Fantasmas da imprensa desportiva

É comummente aceite, tanto na comunidade científica como na praça pública, que a imprensa especializada em desporto, vulgarmente denominada imprensa desportiva, convive com diversos demónios: uso e abuso de fontes anónimas, dilemas editoriais/comerciais, diferenças de tratamento entre instituições (clubes), textos redondos e, talvez o mais grave, pouca fiabilidade noticiosa.

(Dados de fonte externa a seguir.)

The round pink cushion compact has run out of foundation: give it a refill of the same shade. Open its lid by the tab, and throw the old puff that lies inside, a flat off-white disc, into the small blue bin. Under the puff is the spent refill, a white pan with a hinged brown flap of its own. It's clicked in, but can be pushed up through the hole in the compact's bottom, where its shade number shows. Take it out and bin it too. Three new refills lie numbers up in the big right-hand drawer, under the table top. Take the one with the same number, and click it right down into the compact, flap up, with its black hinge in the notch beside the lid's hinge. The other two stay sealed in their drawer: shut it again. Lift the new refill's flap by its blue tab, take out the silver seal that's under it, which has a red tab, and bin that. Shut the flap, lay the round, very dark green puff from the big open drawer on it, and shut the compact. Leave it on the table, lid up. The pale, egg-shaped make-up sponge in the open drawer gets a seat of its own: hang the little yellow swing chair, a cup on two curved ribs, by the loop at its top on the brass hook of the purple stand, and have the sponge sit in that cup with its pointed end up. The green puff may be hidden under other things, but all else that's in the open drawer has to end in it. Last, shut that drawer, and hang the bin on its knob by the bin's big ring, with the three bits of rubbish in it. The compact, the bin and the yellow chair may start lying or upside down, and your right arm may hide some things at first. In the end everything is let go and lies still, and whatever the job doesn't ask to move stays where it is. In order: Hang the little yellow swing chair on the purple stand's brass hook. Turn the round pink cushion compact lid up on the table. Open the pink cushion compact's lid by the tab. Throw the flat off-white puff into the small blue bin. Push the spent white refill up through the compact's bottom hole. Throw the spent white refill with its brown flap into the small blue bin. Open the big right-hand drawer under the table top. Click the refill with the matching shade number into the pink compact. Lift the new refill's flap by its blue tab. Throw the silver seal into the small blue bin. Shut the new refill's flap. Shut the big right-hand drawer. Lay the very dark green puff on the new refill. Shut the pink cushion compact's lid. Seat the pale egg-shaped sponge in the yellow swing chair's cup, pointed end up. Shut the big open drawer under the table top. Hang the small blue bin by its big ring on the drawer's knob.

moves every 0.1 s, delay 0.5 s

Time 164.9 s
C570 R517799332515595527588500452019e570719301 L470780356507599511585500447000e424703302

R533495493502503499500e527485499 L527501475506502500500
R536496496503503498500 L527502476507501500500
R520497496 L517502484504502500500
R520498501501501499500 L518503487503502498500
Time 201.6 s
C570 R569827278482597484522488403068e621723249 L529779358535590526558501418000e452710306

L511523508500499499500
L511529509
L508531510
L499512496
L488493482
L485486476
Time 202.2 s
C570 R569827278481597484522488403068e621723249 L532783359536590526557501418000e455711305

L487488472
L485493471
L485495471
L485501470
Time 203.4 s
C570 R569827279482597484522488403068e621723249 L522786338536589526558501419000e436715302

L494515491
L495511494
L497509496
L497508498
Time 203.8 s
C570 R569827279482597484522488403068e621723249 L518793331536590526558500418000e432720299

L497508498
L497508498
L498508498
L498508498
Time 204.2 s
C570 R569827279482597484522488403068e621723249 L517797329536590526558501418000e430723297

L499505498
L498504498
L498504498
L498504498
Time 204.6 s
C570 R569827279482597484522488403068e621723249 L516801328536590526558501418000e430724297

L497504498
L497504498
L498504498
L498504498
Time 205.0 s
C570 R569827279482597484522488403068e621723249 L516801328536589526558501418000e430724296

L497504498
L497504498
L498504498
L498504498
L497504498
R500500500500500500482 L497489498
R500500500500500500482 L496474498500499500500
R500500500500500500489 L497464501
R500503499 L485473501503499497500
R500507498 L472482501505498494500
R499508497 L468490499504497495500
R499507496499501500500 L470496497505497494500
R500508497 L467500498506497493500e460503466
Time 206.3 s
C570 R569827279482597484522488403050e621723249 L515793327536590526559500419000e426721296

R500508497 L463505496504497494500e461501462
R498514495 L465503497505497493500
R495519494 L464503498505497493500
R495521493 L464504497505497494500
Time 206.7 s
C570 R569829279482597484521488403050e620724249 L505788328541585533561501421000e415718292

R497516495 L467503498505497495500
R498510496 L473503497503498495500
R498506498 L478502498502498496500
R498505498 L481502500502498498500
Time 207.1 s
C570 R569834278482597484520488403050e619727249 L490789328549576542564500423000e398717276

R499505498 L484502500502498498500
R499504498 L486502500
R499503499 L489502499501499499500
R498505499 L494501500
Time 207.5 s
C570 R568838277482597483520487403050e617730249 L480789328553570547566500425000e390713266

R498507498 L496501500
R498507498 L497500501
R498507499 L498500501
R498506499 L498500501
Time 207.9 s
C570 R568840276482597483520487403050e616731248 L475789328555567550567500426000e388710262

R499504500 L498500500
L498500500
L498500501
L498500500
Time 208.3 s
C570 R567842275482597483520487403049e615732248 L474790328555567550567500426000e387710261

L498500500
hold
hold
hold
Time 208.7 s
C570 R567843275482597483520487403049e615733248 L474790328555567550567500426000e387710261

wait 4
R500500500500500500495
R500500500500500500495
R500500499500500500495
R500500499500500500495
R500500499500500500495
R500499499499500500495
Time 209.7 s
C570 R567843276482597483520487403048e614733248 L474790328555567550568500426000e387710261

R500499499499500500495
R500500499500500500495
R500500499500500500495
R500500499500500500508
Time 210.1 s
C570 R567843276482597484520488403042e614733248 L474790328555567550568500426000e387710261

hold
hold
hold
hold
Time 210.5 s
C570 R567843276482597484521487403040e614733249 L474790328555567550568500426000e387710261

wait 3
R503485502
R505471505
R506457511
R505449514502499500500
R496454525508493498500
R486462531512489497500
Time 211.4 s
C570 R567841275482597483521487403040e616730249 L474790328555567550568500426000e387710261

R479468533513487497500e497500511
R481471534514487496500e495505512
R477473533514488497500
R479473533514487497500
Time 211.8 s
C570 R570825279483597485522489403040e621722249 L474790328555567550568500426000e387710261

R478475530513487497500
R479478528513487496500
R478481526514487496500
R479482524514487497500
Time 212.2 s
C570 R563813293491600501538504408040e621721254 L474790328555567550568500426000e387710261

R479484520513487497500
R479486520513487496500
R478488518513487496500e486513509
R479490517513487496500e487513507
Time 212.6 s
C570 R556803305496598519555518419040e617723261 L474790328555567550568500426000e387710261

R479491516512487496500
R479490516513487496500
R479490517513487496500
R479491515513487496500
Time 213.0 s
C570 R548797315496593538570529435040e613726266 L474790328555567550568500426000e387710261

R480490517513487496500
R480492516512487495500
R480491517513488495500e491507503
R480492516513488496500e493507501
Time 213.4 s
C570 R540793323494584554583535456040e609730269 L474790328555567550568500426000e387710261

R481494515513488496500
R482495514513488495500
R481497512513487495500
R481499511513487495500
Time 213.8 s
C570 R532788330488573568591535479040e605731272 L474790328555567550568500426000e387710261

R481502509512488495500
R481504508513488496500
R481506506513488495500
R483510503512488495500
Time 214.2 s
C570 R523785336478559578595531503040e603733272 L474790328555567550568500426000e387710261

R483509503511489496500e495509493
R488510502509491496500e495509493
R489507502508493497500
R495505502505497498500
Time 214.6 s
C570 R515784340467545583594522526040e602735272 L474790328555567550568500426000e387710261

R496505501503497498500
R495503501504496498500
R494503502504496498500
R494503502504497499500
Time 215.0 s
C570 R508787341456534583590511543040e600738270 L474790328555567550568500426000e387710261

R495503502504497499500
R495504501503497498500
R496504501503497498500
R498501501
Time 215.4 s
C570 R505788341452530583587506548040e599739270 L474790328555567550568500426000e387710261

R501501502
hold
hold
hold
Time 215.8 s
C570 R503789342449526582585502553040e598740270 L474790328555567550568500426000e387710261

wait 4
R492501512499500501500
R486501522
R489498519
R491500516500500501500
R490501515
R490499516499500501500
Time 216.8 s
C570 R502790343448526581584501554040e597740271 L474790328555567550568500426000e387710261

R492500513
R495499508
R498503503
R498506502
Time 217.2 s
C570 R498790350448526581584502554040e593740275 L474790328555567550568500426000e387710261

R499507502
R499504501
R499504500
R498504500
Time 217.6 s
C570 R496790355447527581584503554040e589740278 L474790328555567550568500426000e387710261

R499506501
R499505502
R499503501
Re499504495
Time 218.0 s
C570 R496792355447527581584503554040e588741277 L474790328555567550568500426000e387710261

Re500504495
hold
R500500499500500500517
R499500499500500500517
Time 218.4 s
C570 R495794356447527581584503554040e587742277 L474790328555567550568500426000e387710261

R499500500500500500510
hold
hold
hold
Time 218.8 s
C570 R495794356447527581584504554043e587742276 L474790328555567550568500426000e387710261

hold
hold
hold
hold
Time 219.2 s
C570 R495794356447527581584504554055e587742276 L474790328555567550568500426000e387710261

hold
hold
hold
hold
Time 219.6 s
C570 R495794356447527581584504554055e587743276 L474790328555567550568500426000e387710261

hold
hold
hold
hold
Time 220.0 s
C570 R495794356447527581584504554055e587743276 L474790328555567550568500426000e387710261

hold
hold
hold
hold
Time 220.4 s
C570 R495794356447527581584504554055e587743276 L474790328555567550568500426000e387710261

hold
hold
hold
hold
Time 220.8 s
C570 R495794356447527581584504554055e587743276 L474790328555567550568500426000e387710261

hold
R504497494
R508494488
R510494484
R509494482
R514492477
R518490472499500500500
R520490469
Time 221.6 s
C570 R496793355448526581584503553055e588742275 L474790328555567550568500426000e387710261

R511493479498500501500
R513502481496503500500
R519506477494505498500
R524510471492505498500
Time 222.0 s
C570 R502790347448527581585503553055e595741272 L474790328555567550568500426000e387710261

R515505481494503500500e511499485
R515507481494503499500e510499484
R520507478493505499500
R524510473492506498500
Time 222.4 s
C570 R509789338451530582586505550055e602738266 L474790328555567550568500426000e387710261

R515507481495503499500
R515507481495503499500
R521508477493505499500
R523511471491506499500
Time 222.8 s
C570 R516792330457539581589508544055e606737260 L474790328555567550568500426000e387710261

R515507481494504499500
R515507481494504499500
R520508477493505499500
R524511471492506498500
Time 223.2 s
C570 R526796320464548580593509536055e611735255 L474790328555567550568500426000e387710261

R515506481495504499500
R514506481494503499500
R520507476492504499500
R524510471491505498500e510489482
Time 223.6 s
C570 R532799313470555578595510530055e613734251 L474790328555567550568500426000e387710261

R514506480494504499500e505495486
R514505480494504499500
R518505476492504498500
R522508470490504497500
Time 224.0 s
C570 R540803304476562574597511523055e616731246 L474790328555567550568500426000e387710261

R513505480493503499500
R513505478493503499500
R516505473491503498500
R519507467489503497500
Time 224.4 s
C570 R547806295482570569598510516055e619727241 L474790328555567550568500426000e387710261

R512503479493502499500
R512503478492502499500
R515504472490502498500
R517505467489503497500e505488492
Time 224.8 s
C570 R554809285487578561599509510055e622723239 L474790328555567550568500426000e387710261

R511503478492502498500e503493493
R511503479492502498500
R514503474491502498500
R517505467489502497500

Relativamente a outras editorias (economia, política, etc.) é incomparavelmente maior o número de notícias que não se confirmam (logo, não-notícias) e que, inclusivamente, chegam a receber honras de primeira página.

Para agravar todo o cenário, os leitores deparam-se, ainda, com diferenças abismais na análise objectiva (tendo em conta que existem imagens e regras que penalizam as infracções) dos lances problemáticos dos jogos de futebol.

Senão, veja-se as diferentes posições relativamente aos dois lances de grande penalidade no clássico disputado ontem entre Futebol Clube do Porto e Sporting Clube de Portugal:

Jornal A Bola: “Ia muito bem a arbitragem quando Jorge Sousa decidiu que o Sporting haveria de ter razão nalgum ponto do seu festival de protestos… E deu-lhe pormaior: no penalty ao minuto 83, o que houve foi teatro de Martínez“.

Jornal Record:  “(o árbitro) está muito bem posicionado nos dois lances mais polémicos do jogo e não se pode dizer que tenha ajuizado mal nas duas grandes penalidades que assinalou”.

Jornal O Jogo: “Tribunal (composto por três (ex-árbitros) especialistas em arbitragem) unânime: penálti por mão de Cédric (o 1º) mal marcado”.

Não existe nenhum (!) ponto de contacto entre posições dos três desportivos portugueses. Afinal, em que é que ficamos?